Purpose: Based on preclinical data showing synergy between 7-hydroxystaurosporine (UCN-01) and platinum agents, a phase I trial of carboplatin with UCN-01 administered as a 3 h infusion in patients with advanced solid tumors was done. The primary goals of this trial were to evaluate the tolerability of this combination and the pharmacokinetics of UCN-01 when administered over 3 h and to compare the tolerability and pharmacokinetics with previously described schedules.
Patients and methods: Patients with advanced solid tumors, good performance status, normal organ function, and no potentially curative therapy were eligible for the trial. Carboplatin was escalated from an area under the curve (AUC) of 3 to an AUC of 5. UCN-01 was escalated from 50 to 90 mg/m(2).
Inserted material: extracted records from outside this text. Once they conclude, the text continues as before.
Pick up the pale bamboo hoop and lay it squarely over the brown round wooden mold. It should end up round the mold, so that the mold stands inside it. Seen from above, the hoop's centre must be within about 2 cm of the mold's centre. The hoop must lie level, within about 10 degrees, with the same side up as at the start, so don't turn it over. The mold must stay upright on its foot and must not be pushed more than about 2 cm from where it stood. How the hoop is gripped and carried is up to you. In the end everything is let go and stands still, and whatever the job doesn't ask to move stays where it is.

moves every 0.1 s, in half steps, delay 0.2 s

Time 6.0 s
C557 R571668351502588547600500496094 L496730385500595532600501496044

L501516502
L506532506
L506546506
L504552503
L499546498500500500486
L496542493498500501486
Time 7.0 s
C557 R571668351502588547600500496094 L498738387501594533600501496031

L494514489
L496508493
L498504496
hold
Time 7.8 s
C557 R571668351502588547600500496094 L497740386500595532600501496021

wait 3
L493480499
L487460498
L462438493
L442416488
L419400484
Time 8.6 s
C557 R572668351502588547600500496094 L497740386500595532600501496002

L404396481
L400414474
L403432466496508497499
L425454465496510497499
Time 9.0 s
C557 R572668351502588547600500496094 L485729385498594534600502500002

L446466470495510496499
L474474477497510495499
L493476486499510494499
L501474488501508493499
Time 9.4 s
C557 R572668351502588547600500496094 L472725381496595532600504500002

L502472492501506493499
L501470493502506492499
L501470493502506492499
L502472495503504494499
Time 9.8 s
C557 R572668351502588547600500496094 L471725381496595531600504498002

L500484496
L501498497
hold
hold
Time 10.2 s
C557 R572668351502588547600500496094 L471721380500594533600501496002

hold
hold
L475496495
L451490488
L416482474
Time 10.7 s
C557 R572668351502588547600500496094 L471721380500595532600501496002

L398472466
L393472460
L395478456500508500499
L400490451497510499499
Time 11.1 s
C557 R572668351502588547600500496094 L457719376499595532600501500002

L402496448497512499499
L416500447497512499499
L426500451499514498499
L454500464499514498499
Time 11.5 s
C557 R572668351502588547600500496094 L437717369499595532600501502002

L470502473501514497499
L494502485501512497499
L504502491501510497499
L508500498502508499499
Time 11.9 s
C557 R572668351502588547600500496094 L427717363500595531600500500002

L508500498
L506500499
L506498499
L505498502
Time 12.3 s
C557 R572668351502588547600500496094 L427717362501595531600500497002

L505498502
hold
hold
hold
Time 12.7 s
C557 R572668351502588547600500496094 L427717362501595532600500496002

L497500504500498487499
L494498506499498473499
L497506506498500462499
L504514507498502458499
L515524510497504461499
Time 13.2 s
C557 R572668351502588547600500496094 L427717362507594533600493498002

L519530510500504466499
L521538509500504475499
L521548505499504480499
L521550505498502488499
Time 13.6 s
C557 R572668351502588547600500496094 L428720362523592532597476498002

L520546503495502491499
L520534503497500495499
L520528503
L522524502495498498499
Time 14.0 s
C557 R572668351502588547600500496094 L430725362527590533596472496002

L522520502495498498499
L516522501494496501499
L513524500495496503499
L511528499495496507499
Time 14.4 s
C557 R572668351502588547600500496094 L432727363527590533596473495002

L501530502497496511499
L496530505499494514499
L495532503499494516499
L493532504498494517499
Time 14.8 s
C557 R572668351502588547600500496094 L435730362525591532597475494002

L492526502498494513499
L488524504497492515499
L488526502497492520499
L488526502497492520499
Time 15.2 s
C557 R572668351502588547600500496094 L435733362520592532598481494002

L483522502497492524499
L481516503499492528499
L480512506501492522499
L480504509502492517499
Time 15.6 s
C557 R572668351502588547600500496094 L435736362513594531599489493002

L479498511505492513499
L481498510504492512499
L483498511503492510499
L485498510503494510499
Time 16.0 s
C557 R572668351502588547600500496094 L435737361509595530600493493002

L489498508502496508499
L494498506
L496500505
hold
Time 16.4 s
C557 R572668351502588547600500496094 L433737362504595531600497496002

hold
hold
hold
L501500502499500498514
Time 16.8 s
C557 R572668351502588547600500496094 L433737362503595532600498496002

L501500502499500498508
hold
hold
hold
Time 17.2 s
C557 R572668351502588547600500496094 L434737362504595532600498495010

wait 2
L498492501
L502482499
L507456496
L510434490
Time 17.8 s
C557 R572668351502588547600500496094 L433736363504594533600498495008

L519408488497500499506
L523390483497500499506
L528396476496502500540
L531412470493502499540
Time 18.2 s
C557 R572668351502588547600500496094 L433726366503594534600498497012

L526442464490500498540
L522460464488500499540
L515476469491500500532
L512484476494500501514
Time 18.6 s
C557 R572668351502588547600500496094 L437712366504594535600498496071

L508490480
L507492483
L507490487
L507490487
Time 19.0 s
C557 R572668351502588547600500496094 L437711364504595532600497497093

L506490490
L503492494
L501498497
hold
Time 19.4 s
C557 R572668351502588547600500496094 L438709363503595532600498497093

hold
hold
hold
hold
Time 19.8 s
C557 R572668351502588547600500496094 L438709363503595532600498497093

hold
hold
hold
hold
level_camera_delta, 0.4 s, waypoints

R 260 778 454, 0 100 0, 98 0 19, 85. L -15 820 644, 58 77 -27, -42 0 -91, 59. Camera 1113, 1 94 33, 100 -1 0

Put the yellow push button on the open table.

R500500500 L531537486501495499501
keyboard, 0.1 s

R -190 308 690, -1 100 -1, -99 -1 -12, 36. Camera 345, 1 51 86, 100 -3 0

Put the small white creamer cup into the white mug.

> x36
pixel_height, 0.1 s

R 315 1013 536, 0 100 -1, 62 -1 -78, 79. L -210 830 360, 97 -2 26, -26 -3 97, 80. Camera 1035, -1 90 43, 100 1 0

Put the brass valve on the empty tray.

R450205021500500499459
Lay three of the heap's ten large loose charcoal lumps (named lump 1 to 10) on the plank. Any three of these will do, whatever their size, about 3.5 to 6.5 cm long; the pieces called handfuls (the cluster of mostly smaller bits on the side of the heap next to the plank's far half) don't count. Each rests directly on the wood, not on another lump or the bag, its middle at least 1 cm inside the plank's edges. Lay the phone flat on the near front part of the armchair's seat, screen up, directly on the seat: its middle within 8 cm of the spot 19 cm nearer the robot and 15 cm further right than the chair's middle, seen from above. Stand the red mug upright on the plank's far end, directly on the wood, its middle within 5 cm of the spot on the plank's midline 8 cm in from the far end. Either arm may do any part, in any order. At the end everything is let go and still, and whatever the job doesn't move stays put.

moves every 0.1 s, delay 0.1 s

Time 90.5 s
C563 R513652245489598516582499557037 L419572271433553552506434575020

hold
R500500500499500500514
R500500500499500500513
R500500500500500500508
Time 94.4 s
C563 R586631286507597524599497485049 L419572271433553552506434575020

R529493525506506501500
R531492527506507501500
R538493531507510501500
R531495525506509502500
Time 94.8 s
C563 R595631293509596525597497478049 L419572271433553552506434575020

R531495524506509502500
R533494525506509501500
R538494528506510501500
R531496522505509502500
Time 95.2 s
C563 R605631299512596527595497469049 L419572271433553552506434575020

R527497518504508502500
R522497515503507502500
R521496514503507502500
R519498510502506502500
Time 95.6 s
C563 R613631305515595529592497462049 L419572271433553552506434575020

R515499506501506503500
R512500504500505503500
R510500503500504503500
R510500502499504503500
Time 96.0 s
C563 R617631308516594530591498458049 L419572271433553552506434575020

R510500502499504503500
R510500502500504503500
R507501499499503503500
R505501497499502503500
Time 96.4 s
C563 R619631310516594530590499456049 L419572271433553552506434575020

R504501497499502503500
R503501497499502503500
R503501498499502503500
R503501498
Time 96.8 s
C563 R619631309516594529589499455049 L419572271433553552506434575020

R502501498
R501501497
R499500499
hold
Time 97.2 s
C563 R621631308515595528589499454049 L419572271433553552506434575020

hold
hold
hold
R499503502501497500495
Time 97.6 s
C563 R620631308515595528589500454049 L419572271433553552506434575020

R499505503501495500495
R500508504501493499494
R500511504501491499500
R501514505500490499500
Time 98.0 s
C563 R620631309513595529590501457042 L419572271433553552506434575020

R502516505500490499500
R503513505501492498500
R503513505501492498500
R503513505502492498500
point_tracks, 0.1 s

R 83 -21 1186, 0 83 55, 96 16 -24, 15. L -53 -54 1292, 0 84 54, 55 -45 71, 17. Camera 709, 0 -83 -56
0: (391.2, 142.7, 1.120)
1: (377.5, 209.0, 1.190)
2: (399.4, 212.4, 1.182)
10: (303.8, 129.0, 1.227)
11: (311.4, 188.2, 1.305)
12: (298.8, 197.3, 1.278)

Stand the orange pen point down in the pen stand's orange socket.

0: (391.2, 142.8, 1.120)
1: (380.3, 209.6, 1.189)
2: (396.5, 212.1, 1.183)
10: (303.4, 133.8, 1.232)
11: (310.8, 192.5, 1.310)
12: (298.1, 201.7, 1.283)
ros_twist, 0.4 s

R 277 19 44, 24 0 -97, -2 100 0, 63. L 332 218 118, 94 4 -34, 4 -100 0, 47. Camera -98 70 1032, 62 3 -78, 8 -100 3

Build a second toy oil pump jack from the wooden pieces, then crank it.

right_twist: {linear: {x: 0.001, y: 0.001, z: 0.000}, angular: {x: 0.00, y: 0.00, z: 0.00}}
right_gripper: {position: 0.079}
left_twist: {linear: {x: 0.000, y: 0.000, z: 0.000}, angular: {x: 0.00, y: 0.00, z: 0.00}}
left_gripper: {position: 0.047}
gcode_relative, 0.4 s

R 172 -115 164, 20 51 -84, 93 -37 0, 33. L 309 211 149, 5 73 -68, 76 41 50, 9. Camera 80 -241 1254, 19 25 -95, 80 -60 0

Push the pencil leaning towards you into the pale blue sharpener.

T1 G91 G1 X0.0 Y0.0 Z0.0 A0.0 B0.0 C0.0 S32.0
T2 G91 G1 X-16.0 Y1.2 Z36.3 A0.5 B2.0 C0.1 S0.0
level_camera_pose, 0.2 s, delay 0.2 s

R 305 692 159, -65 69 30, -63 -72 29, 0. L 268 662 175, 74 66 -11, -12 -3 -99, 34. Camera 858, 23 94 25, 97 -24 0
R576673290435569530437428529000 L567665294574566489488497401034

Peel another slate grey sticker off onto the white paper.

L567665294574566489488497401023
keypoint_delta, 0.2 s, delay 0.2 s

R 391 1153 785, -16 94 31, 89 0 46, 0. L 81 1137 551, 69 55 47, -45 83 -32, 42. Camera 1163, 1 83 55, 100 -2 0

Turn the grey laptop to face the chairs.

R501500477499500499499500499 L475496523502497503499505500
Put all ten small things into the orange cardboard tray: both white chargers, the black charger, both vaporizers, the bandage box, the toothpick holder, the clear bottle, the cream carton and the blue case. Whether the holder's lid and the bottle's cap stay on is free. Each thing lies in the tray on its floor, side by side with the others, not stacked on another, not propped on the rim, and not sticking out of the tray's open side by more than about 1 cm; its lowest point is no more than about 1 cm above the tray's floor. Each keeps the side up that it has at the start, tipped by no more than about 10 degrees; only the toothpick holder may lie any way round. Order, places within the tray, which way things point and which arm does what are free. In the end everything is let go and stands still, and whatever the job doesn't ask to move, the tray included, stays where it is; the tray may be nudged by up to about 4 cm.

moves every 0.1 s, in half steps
Results: Twenty-three patients with advanced solid tumors (20 with prior platinum treatment) received a total of 60 cycles of therapy. Full doses of both agents (carboplatin AUC 5, UCN-01 90 mg/m(2) in cycle 1, 45 mg/m(2) in subsequent cycles) could be administered. The major toxicity noted was hypotension, which could be abrogated with the use of saline prehydration and posthydration. No responses were seen; however, seven patients were able to receive more than two courses of therapy. Of note, two of three patients with refractory, progressive small cell lung cancer were able to receive six cycles of therapy without evidence of progression. One patient experienced resolution of paraneoplastic syndrome of inappropriate antidiuretic hormone. The pharmacokinetic variables C(max) and t(1/2) of the 3 h infusion were essentially identical to those previously observed when UCN-01 was administered over 72 h. The average t(1/2) for cycle 1 was 506 +/- 301 h, and the mean C(max) for all dose levels was >30 micromol/L. The mean AUC over the dosing interval for each dose level ranged from approximately 6,000 to 9,000 micromol/L h. Thus, the AUC of UCN-01 after the 3 h infusion was lower than was observed after a 72 h infusion.
Conclusion: The regimen of carboplatin and UCN-01 (administered as a 3 h infusion) was well tolerated. Further development of this combination, particularly in small cell lung cancer, is warranted.